Además del guión sólido y el tratamiento ágil, desde nuestro punto de vista occidental, cabe destacar otro elemento extracinematográfico, que también es un mérito de Farhadi, no de nuestra mirada como espectadores culturalmente ajenos: a la intriga principal, manejada con auténtico sentido del suspense, se superpone un minucioso y fiel retrato de la sociedad iraní actual. Irán es un país moderno, con una clase media fuertemente occidentalizada en lo que se refiere al estilo de vida, pero bajo esa fachada sigue fluyendo --y actuando-- una moral férreamente patriarcal en la que la mujer no puede hacer literalmente nada sin el permiso del hombre (llevarse una hija al extranjero, cambiar a un anciano, ir a trabajar fuera de casa). Una sociedad en apariencia moderna en la que el machismo asoma en cada revuelta del argumento y de la vida cotidiana, igual que sucedía en A propósito de Elly: siempre pequeñas transgresiones en forma de leyes y tradiciones ancestrales cuyo correlato práctico actúa como una ética pública en lugar de una moral privada. Y finalmente la religión: jurar por el Corán sigue siendo, en caso de litigio y duda, el último criterio de verdad aceptado por unanimidad. Así, cuando la justicia ordinaria es incapaz de establecer lo sucedido o designar un culpable, el juramento por el libro sagrado debe servir a los litigantes para resolver sus diferencias al margen del sistema. Igual que sucedía en su anterior filme, esta extraña mezcla de modernidad y desigualdad que es el Irán actual es el escenario perfecto para las ficciones de Farhadi. Me pregunto cómo encajarían sus magníficos dramas en un país donde ese contraste no fuera tan acusado. Si eliminamos esta paradoja, creo que buena parte de su valor dramático se evaporaría como gotas de agua en un volcán.

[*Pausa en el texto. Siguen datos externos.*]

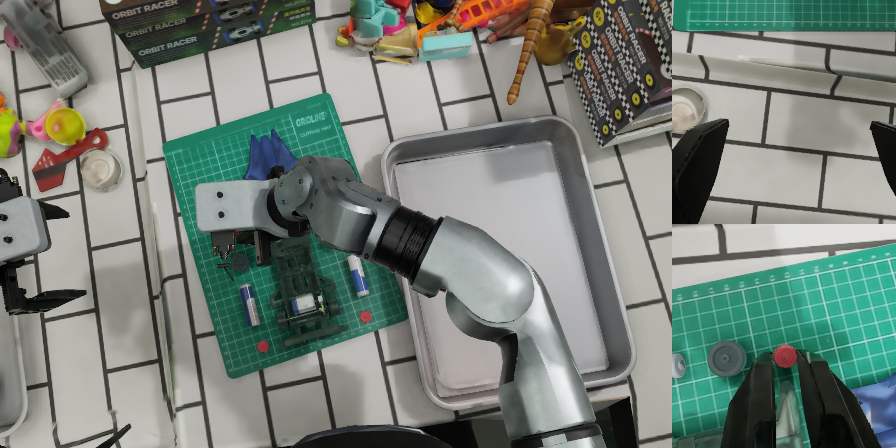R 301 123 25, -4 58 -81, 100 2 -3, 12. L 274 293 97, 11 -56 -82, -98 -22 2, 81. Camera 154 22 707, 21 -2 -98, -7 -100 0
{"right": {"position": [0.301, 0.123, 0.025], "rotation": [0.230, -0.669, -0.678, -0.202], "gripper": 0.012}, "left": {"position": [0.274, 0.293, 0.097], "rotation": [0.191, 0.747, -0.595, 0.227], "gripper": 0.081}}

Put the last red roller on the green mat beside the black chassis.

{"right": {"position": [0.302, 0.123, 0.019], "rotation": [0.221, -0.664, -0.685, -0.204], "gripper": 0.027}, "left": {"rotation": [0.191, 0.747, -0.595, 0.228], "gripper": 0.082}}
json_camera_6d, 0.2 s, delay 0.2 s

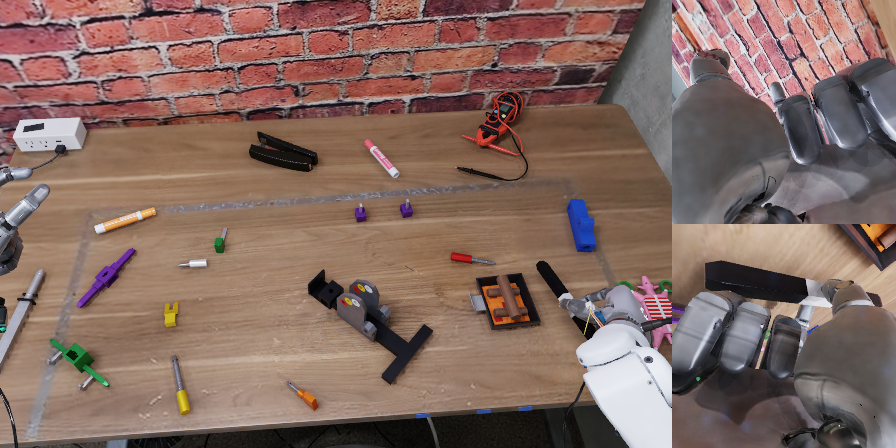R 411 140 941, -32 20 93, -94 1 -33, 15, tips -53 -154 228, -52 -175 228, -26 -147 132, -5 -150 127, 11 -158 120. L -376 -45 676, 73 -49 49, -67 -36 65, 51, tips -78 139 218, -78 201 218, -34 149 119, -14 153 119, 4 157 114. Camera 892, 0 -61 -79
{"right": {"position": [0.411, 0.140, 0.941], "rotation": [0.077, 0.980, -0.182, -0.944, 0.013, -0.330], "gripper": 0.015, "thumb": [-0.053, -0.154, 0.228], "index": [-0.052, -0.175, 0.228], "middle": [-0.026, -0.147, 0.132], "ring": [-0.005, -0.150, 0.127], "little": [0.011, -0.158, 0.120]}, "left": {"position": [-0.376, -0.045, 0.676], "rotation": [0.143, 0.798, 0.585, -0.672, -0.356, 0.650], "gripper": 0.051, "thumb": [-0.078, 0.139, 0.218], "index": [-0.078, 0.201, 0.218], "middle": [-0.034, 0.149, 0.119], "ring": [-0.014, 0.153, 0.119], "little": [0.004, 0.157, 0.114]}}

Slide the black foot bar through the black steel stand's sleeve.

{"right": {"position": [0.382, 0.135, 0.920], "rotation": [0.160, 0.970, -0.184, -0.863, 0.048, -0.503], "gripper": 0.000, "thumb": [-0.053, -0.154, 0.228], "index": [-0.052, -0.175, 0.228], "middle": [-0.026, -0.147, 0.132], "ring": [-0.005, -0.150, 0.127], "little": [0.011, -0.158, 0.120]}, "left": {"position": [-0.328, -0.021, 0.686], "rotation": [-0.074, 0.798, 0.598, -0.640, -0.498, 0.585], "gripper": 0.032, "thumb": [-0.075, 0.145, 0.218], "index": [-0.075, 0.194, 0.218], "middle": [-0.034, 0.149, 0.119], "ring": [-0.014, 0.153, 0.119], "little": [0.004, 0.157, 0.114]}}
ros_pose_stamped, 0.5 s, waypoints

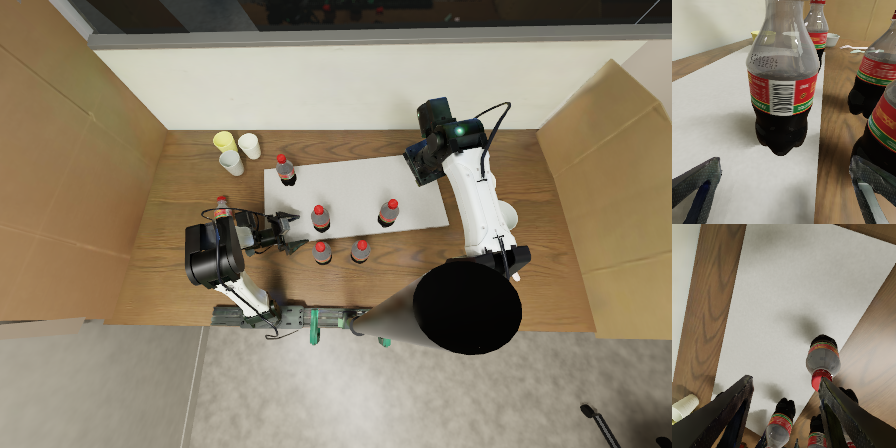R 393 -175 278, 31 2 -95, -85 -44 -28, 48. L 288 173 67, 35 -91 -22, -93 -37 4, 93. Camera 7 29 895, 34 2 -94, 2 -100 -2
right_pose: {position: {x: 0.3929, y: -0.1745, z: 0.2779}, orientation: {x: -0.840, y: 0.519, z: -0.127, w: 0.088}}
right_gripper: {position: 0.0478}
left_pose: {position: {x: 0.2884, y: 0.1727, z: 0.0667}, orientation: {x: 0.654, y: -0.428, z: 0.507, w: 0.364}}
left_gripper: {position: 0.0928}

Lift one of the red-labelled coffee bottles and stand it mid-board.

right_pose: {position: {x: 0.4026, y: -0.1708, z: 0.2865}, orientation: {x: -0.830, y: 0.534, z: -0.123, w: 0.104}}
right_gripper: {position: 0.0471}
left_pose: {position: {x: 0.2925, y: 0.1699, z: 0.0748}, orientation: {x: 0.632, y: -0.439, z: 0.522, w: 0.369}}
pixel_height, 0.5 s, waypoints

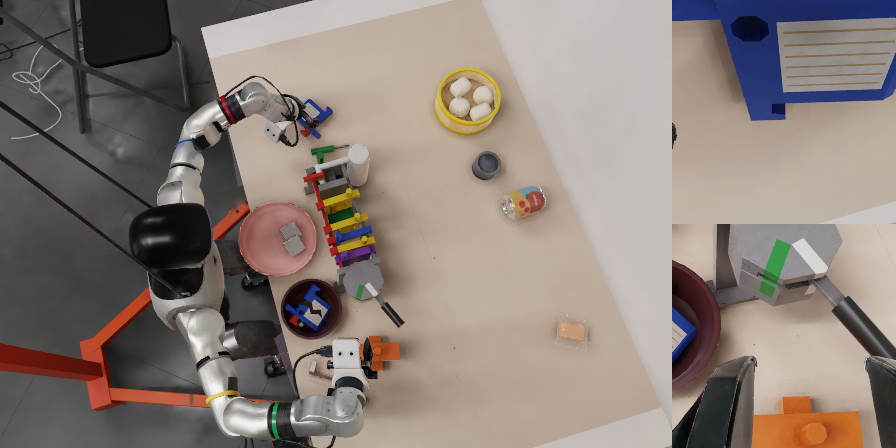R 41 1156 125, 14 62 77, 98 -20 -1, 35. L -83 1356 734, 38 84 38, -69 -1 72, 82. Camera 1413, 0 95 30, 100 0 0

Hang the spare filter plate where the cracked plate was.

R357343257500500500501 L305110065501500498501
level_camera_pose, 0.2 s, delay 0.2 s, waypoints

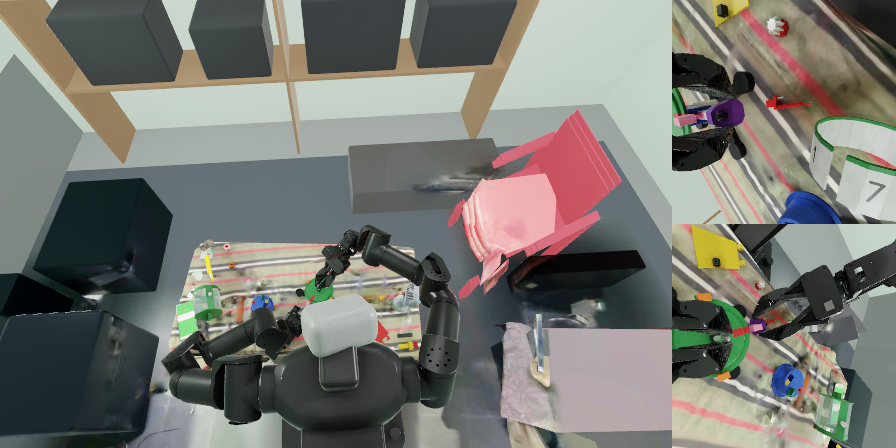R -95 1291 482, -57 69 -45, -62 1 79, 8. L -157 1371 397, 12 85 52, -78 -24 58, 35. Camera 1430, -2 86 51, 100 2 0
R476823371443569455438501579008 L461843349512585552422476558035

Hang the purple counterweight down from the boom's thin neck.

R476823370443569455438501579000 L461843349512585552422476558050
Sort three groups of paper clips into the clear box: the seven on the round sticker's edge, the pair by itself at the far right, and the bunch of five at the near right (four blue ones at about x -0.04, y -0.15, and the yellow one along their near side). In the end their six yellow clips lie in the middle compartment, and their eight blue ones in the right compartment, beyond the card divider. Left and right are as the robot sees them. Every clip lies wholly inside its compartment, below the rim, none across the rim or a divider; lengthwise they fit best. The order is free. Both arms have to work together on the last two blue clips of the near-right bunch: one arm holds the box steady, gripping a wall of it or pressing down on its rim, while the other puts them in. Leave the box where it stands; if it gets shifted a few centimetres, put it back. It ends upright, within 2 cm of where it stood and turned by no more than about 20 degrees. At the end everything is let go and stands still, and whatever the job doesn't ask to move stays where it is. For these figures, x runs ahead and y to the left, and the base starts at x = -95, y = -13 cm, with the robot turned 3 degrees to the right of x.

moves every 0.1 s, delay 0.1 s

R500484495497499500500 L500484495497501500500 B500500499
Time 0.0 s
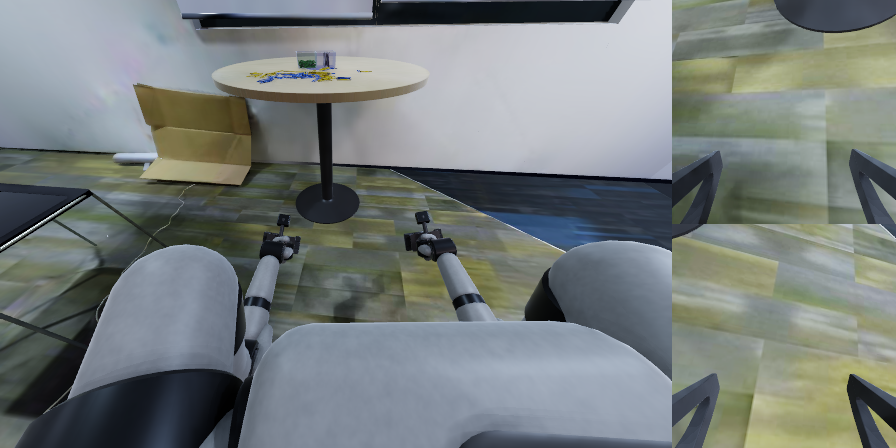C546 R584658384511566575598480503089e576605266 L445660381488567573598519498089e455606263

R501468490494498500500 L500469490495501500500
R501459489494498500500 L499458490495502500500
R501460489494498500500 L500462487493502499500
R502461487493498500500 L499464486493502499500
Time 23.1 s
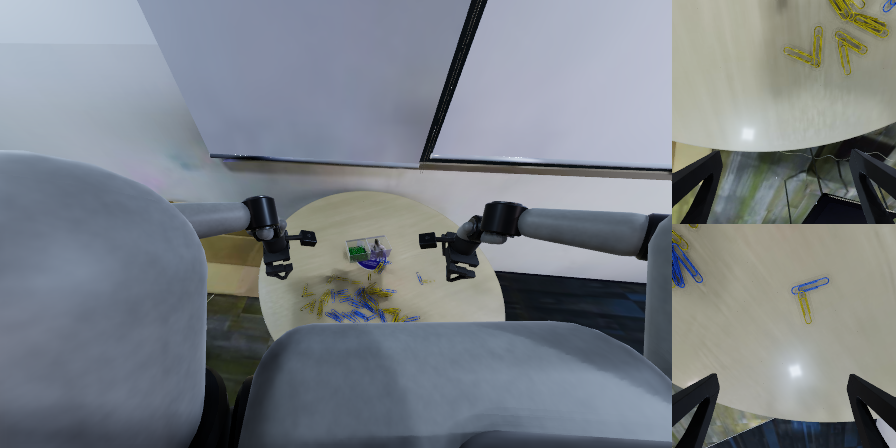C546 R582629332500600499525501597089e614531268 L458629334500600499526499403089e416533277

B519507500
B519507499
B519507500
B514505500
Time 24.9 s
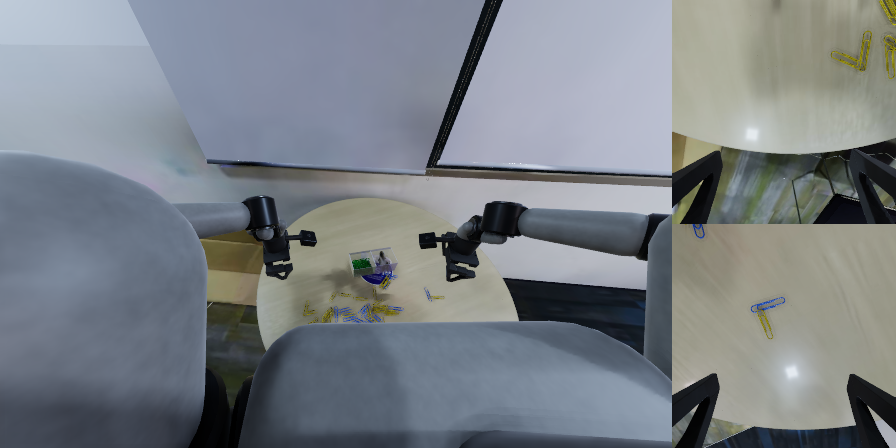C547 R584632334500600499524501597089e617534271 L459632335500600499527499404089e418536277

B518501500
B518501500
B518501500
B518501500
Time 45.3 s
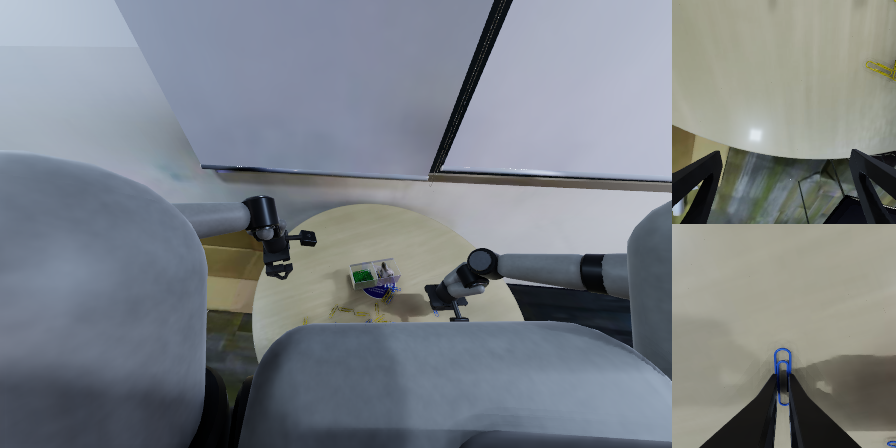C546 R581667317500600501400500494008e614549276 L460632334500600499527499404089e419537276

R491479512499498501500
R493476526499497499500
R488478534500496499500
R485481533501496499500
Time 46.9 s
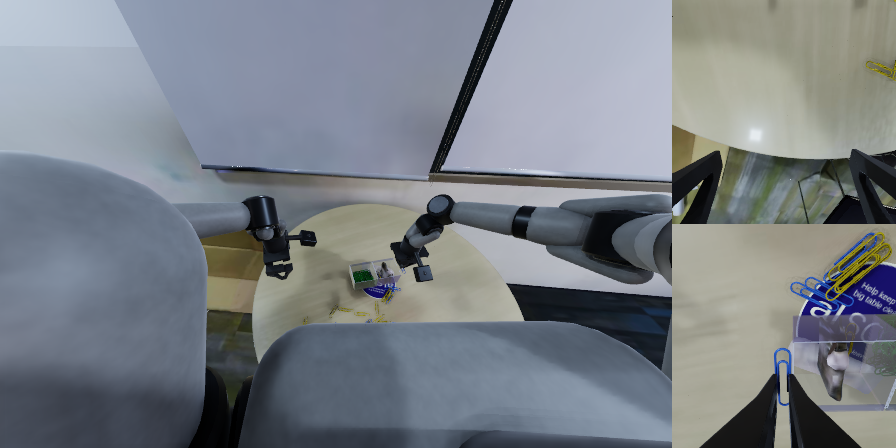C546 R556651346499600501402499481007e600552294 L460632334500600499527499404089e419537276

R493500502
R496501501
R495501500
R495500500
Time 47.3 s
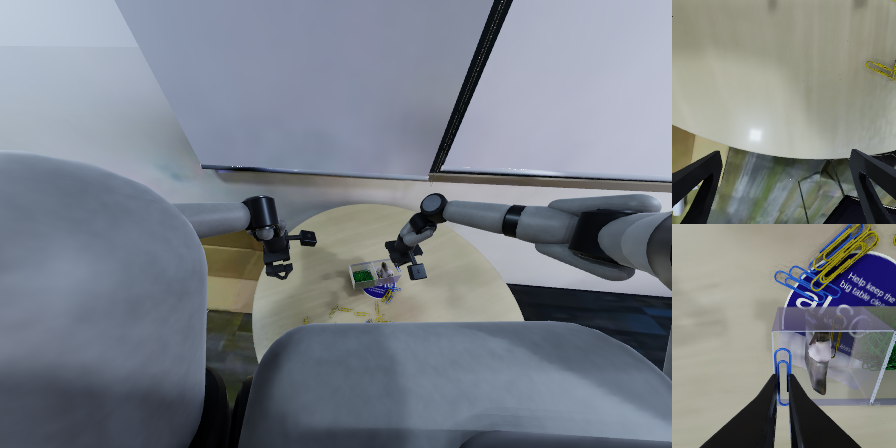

La escena final (un retorno al inicio pero con una mirada más compleja, como exige toda narración clásica) está resuelta con auténtica maestría: una mezcla de sentimientos mediante un uso inteligente del suspense cinematográfico en estado puro, incluyendo un ingeniosísimo truco que hace que el público quede clavado mientras pasan los créditos. Una escena antológica para cerrar un filme en el mismísimo centro de la narración.